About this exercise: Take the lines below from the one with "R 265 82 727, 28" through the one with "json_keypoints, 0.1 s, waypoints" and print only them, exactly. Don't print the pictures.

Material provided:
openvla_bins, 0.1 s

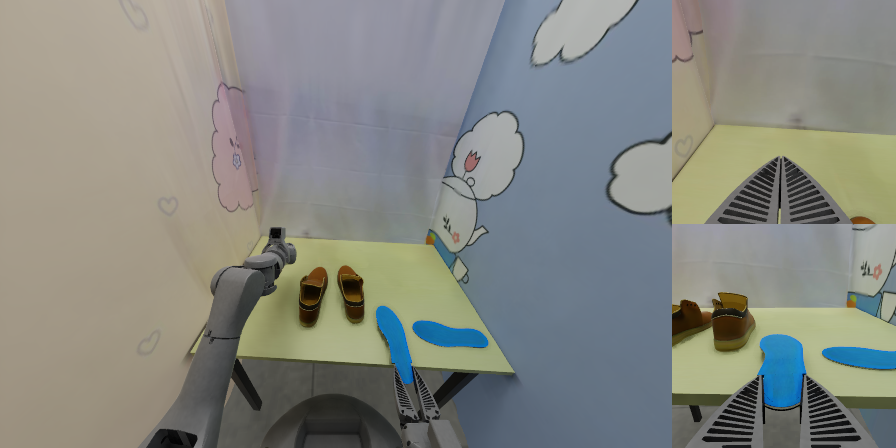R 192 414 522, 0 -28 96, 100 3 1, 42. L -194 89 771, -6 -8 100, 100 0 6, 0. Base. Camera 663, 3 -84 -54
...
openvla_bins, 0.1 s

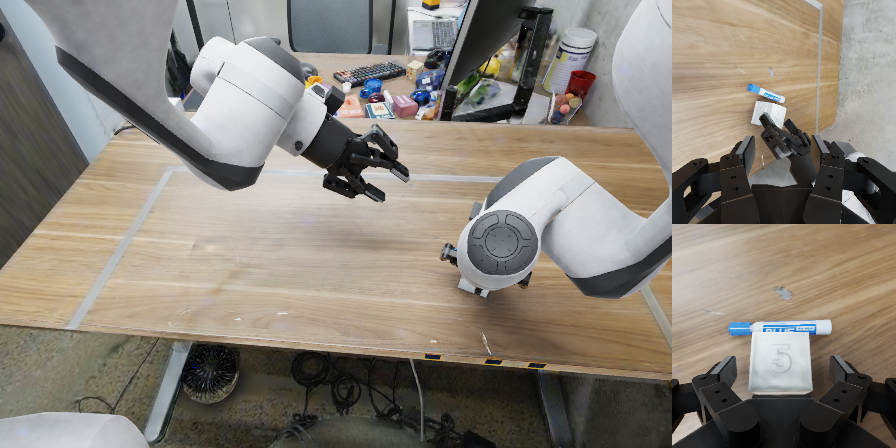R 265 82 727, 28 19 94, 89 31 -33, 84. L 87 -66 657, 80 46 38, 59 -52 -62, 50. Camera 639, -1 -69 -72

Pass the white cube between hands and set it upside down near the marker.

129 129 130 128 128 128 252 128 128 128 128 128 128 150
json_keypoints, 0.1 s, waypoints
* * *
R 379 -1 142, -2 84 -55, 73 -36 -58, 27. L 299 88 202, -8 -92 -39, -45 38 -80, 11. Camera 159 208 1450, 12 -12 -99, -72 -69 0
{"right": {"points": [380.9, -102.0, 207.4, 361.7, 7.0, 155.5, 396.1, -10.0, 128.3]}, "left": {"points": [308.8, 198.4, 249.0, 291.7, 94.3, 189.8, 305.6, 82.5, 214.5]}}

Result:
R 265 82 727, 28 19 94, 89 31 -33, 84. L 87 -66 657, 80 46 38, 59 -52 -62, 50. Camera 639, -1 -69 -72

Pass the white cube between hands and set it upside down near the marker.

129 129 130 128 128 128 252 128 128 128 128 128 128 150
json_keypoints, 0.1 s, waypoints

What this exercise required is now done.